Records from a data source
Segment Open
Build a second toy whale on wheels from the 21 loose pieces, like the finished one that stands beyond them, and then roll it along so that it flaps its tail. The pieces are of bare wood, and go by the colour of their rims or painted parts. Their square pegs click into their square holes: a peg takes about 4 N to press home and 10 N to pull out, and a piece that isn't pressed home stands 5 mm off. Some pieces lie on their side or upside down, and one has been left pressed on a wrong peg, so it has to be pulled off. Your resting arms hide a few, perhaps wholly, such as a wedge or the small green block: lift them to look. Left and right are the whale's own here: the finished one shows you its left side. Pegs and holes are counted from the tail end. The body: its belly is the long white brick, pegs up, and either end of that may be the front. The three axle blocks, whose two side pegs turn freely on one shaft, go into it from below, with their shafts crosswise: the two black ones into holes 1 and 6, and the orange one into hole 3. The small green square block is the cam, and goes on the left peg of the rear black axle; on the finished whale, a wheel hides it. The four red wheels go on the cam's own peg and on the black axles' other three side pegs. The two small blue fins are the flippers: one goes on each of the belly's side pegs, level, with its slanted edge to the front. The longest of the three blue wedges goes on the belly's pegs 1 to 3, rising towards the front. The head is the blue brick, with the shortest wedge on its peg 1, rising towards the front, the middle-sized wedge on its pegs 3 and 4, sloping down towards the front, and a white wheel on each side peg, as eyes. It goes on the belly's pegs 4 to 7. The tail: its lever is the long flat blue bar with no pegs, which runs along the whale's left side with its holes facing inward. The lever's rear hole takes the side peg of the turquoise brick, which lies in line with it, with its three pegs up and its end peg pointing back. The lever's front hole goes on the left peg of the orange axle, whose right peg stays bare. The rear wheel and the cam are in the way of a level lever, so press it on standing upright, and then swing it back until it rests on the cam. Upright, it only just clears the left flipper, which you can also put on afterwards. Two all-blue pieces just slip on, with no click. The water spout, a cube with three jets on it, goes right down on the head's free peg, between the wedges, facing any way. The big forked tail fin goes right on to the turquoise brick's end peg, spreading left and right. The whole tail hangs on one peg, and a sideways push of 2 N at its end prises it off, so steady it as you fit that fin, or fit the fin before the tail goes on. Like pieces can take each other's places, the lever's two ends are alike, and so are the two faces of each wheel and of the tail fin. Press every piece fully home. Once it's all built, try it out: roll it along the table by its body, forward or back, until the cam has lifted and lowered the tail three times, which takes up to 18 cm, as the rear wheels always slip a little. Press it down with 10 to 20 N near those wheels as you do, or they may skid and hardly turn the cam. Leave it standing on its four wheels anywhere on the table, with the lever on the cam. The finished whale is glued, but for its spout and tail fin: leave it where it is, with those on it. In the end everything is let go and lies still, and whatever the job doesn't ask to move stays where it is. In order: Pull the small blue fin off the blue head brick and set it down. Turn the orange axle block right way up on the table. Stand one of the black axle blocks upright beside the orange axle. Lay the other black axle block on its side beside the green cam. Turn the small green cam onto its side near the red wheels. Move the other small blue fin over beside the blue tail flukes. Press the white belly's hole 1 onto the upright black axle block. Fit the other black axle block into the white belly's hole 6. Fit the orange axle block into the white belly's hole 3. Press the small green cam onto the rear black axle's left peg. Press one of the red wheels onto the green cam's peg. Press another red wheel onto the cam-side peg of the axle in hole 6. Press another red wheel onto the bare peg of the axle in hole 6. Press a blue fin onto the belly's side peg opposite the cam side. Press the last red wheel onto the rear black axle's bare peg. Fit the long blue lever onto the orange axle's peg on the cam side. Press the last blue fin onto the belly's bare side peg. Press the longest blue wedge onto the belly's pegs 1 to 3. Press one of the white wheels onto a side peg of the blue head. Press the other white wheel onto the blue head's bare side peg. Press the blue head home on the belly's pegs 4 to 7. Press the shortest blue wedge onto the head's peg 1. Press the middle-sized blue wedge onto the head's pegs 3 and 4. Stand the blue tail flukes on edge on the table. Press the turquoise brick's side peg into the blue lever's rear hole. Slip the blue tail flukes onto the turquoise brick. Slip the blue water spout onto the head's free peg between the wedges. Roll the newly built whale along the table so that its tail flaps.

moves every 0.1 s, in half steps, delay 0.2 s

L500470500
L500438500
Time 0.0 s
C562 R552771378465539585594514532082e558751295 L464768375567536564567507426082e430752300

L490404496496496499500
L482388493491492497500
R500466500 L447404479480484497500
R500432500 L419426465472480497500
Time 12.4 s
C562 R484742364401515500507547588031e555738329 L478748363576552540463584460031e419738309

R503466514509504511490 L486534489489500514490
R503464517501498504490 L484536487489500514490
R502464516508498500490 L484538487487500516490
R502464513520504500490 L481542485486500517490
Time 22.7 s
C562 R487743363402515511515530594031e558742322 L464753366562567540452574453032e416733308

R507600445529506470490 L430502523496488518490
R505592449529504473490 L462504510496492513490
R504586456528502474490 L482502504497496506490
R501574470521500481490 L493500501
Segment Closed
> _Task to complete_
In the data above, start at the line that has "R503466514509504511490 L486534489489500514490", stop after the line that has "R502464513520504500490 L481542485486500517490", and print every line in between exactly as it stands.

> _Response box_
R503466514509504511490 L486534489489500514490
R503464517501498504490 L484536487489500514490
R502464516508498500490 L484538487487500516490
R502464513520504500490 L481542485486500517490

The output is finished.